Tim Kaine wearing a brown sport coat
Crixell Matthews
/
VPM News File
Sen. Tim Kaine speaks at a 2022 event hosted by Chamber RVA.

According to the Virginia senator, “This should be the easiest year to get the budget deal.”

Virginia Sen. Tim Kaine sketched out a path forward for funding the government and passing a bill providing aid to Ukraine in a call with reporters Friday.

Congress avoided a government shutdown on Sunday, Oct. 1 by passing a continuing resolution to keep it funded through Nov. 17.

“In some ways, this should be the easiest year to get the budget deal, because we've already voted on what the numbers are: the deal during the last brinksmanship around default,” Kaine said.

In May, then–Speaker of the House Kevin McCarthy and President Joe Biden came to a deal that would hold spending flat until after the 2024 elections, the Associated Press reported at the time.

However, McCarthy was removed from his position as speaker on Tuesday, after eight Republicans — including Virginia Rep. Bob Good — and all House Democrats voted in favor of a motion to vacate. Good said that the most immediate deciding factor for him to remove McCarthy was passing the continuing resolution.

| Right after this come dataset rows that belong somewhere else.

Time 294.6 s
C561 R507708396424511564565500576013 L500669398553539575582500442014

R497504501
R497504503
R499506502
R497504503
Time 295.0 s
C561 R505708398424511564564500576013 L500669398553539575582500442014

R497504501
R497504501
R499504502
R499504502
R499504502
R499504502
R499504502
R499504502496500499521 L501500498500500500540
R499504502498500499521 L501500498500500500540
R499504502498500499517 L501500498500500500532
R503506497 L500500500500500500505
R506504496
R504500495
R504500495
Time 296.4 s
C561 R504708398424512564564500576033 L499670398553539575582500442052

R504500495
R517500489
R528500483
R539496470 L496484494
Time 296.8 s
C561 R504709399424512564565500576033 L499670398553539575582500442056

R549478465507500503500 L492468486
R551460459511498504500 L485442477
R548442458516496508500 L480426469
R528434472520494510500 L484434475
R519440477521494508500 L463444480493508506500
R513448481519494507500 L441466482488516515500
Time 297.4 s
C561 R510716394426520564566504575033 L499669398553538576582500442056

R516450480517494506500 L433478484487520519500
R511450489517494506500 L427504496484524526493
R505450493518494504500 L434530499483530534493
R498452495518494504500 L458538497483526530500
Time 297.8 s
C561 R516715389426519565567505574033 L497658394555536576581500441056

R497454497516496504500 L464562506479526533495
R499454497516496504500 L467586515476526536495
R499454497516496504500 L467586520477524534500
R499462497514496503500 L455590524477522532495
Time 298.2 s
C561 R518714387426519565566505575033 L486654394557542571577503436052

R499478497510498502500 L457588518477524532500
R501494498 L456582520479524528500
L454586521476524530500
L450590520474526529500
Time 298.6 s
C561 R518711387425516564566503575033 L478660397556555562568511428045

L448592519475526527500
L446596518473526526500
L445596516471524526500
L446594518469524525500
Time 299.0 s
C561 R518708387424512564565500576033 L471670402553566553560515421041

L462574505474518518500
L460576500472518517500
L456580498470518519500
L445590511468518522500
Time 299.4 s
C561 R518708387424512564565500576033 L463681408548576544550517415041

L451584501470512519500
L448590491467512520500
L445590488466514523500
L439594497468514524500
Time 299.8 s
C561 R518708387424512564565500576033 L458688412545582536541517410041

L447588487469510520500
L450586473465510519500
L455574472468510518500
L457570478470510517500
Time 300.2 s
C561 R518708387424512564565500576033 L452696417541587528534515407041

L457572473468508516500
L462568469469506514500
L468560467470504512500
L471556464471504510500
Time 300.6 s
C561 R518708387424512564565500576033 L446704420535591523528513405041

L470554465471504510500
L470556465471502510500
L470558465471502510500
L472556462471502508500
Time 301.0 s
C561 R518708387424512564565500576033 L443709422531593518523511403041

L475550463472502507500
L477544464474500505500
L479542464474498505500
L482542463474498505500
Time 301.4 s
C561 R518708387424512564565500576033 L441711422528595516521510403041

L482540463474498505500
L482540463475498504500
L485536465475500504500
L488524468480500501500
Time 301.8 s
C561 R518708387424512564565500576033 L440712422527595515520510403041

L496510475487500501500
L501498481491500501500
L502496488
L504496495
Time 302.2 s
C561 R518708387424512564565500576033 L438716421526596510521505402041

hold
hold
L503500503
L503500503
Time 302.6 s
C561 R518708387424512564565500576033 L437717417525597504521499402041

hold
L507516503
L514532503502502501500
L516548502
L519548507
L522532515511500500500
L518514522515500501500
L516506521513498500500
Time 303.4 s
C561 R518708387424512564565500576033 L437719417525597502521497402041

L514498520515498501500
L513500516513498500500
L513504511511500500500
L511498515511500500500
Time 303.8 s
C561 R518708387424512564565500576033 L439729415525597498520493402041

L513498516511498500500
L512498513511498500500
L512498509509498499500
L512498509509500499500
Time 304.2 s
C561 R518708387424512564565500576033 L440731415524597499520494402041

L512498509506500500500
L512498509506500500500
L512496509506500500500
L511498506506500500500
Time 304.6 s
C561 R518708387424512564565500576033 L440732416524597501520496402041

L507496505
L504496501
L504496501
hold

That resolution did not include funding for Ukraine aid, which Kaine supports sending. Since February 2022, the U.S. has sent $44 billion in security assistance to Ukraine, according to the Department of Defense.

“My gut tells me that during this period of confusion on the House side where they don't have a speaker, that the likely path forward on Ukraine aid is that the Senate will prepare a bill that will hopefully be consistent with what the Biden administration is requesting of us,” Kaine said. “If we can do that and do it with a bipartisan vote as the House is taking time trying to reorganize internally, we'll move forward on that.”

Kaine saw the politics of Ukraine aid in the House of Representatives being mostly related to whether a new speaker would allow it to come up for a vote.

Kaine is on both the Senate Armed Services Committee and the Foreign Relations Committee.

The press office of Kaine’s colleague, Sen. Mark Warner, expressed a more pessimistic sentiment in a weekly press email: “The historic removal of Speaker McCarthy likely portends difficulty passing future spending legislation.”

Jahd Khalil covers Virginia state politics for VPM News.